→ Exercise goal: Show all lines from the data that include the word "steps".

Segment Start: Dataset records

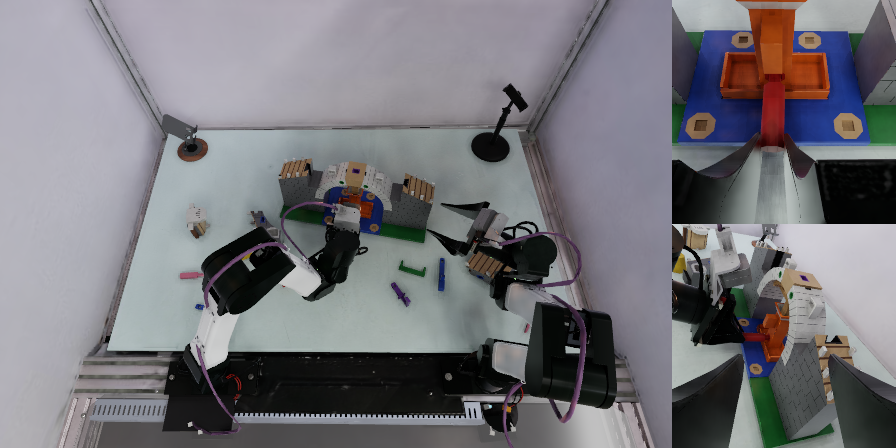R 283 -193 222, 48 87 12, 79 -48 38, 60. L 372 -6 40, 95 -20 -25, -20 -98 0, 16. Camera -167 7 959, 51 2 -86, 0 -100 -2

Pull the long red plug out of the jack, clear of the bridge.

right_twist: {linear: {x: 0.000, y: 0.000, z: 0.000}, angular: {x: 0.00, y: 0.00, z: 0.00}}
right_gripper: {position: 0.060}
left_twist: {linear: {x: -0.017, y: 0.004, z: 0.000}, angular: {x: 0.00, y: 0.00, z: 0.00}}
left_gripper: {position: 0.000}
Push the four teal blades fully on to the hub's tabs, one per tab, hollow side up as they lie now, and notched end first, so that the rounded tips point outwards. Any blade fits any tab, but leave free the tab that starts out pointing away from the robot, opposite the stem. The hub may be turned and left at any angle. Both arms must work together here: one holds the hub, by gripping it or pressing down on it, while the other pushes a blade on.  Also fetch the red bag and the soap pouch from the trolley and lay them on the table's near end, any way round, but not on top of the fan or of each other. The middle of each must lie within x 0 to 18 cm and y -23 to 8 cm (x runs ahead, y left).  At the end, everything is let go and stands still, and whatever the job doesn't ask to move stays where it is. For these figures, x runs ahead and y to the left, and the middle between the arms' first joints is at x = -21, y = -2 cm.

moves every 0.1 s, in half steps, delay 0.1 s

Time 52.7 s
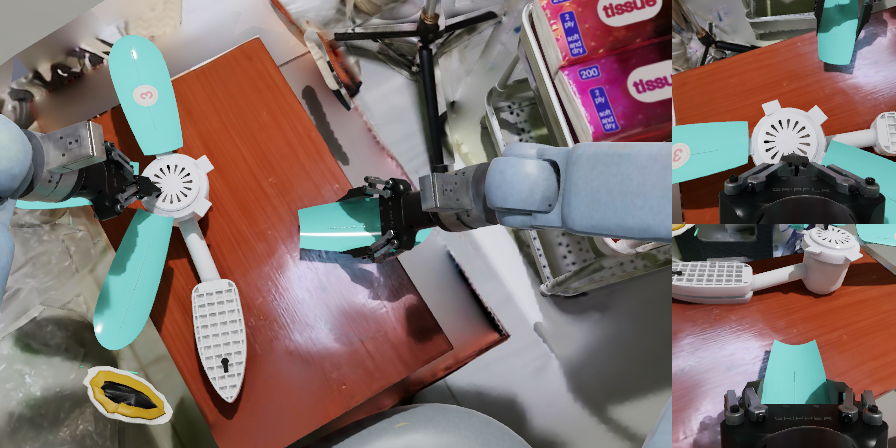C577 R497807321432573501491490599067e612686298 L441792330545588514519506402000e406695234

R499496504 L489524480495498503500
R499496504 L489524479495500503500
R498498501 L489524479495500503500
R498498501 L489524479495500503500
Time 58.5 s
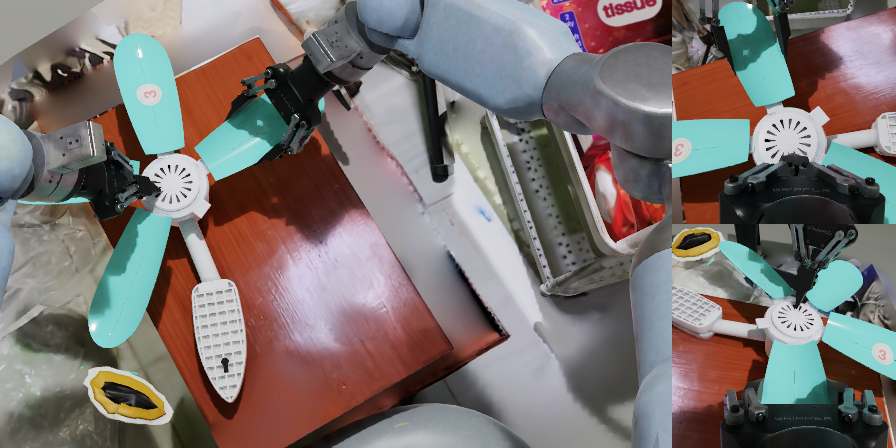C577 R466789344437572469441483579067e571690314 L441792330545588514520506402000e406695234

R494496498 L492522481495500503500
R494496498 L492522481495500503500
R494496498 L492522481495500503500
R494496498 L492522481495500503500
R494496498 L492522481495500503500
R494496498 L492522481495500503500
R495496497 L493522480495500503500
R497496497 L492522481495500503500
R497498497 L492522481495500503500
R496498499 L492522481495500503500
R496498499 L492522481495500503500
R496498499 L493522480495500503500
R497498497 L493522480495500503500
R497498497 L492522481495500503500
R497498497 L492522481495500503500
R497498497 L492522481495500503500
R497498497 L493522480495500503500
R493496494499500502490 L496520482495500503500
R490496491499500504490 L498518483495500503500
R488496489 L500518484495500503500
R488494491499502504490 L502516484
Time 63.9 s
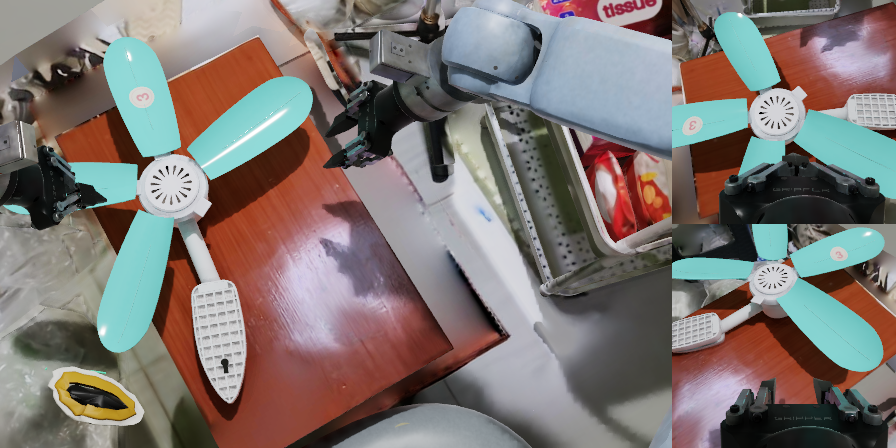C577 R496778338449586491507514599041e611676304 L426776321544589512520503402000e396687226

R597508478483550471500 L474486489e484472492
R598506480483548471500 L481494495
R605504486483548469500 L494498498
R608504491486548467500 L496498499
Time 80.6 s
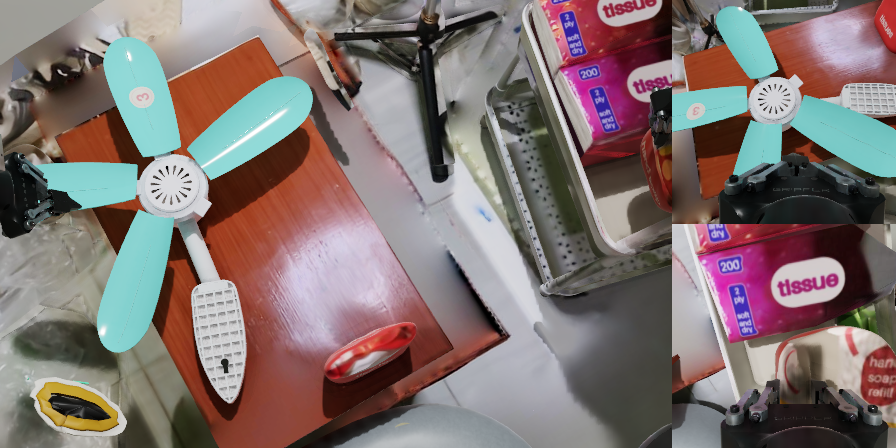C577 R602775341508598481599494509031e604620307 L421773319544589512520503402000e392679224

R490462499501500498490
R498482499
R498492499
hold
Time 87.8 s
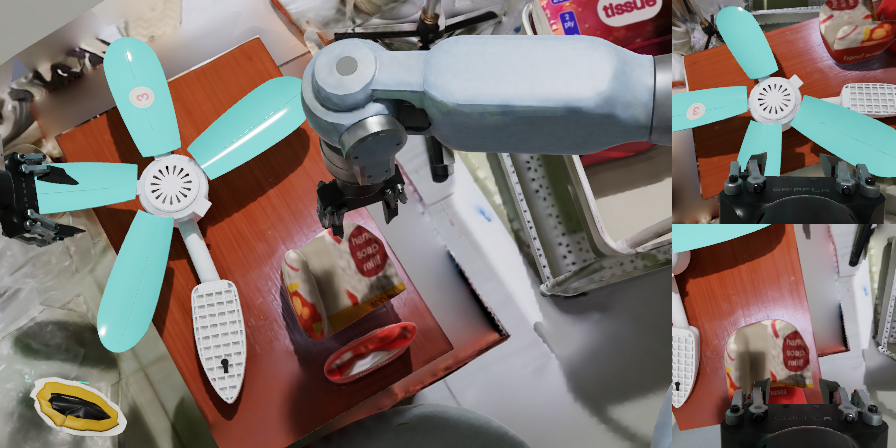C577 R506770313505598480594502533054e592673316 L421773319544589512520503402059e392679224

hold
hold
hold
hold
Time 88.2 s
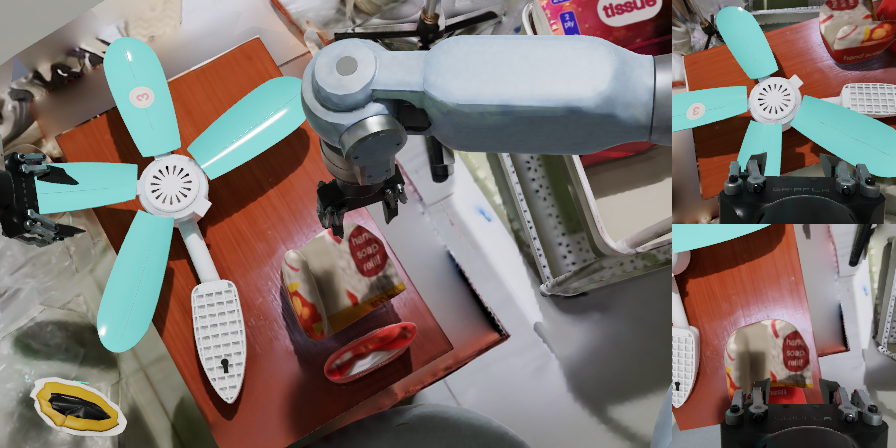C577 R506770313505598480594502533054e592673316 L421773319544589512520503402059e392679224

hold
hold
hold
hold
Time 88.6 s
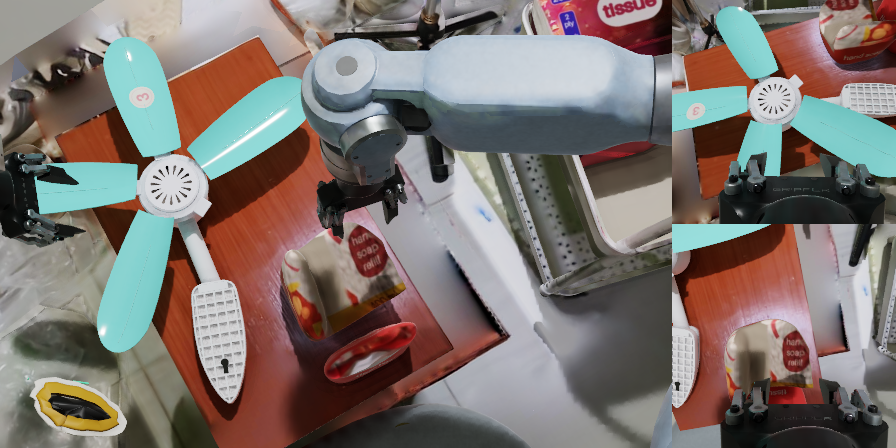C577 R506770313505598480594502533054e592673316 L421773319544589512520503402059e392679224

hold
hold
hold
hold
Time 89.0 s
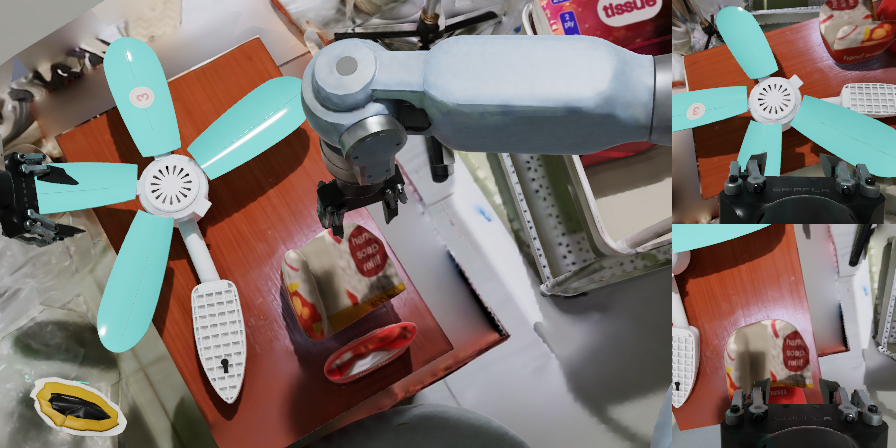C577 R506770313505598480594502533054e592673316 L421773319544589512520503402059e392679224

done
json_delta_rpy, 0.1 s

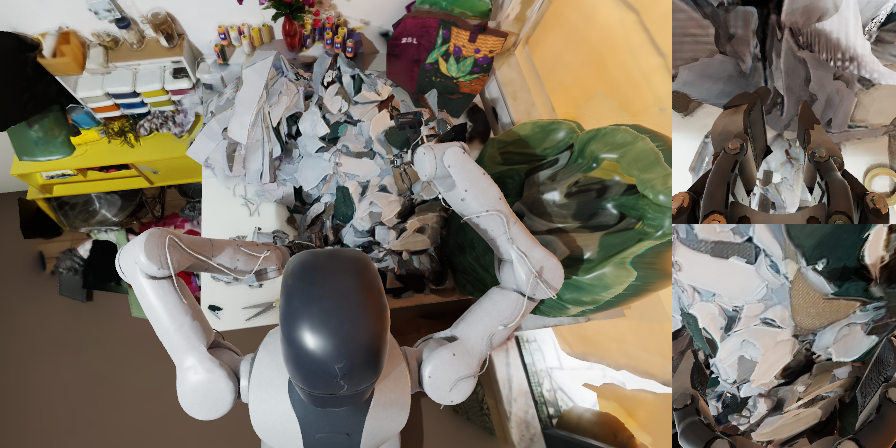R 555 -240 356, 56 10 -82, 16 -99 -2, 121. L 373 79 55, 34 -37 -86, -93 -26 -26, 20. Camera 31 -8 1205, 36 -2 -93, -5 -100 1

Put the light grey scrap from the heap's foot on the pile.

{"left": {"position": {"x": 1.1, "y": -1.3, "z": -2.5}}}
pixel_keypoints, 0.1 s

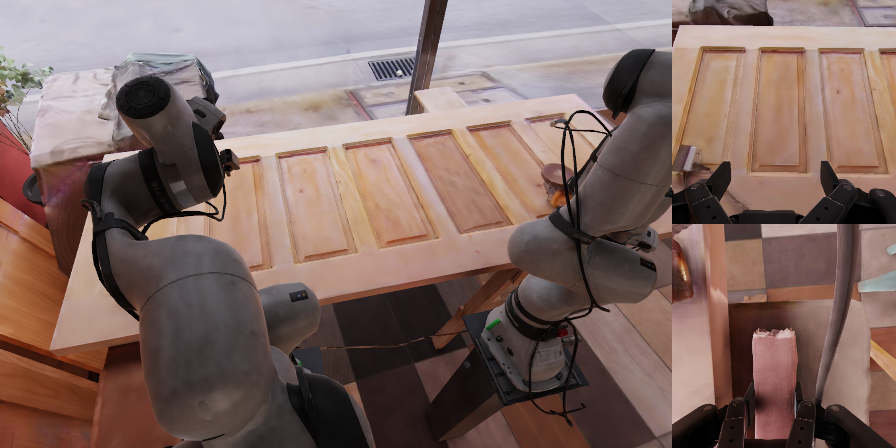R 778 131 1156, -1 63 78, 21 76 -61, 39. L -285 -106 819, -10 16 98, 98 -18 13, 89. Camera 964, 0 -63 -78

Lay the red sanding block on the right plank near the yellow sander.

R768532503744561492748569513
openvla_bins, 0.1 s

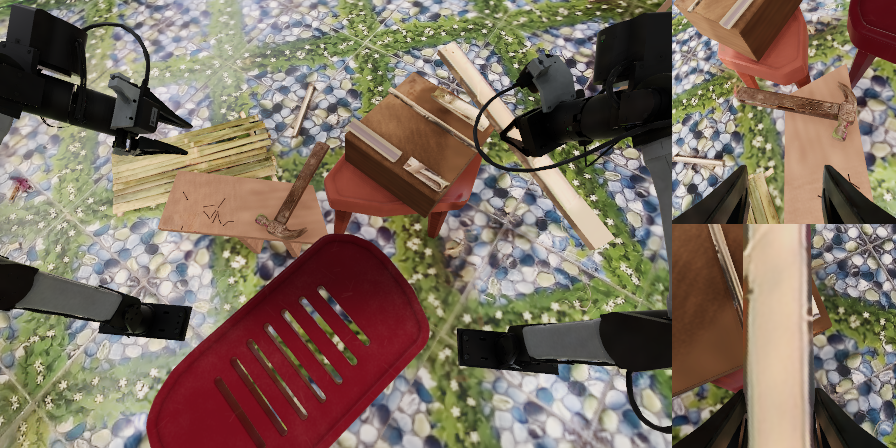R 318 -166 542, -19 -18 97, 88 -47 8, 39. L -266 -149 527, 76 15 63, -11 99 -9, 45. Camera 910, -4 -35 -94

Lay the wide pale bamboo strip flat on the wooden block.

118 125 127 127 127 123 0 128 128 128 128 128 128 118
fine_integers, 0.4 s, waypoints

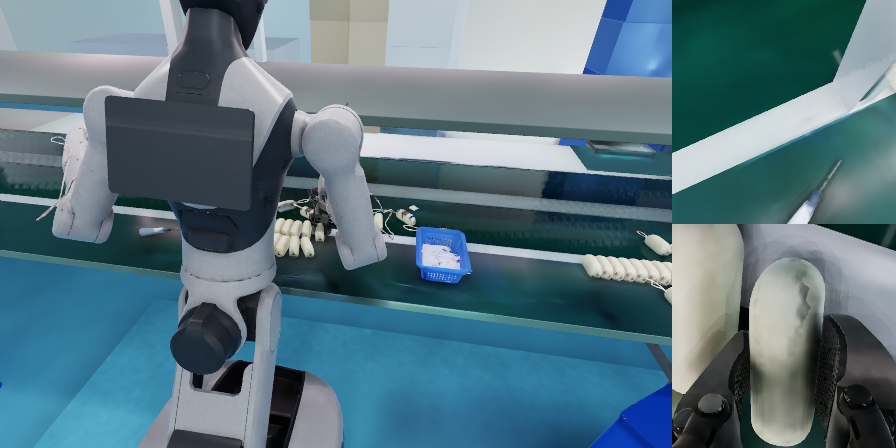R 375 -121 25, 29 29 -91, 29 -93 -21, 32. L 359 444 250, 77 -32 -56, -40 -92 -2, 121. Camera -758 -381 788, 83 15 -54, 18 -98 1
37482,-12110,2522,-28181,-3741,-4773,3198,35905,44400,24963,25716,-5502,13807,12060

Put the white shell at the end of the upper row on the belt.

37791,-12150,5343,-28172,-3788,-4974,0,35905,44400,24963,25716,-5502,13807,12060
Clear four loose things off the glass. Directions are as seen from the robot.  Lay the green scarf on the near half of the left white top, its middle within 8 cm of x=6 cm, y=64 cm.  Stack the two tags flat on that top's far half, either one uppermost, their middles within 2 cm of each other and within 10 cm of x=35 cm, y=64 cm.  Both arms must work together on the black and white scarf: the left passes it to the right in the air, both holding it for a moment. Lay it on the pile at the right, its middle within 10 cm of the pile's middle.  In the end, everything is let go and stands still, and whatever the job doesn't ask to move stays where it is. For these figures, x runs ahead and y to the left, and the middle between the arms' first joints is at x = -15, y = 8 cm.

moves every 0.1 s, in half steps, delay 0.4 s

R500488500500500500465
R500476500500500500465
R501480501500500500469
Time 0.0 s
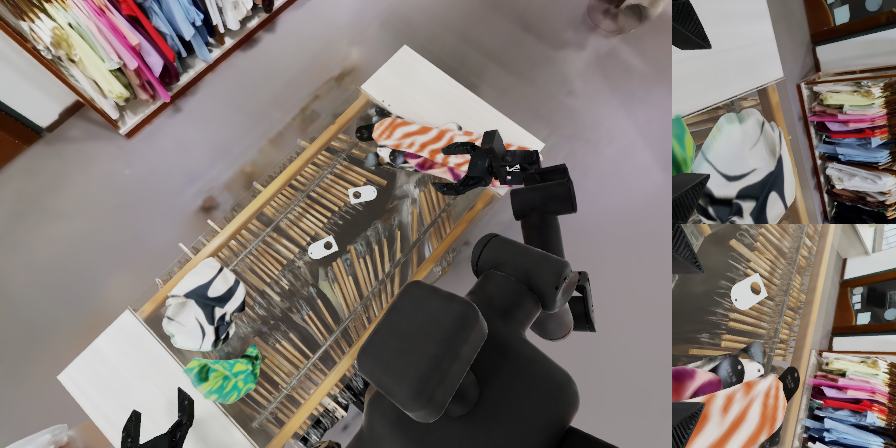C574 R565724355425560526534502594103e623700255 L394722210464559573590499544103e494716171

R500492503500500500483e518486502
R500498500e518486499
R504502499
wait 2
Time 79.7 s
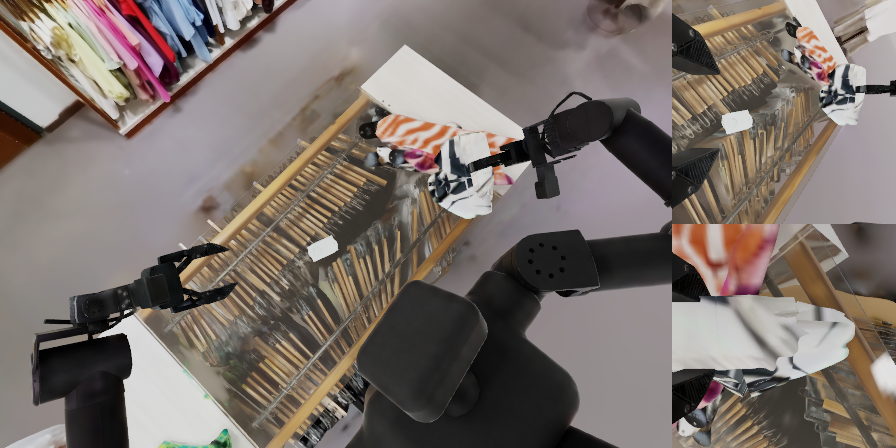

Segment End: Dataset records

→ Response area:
moves every 0.1 s, in half steps, delay 0.1 s
moves every 0.1 s, in half steps, delay 0.4 s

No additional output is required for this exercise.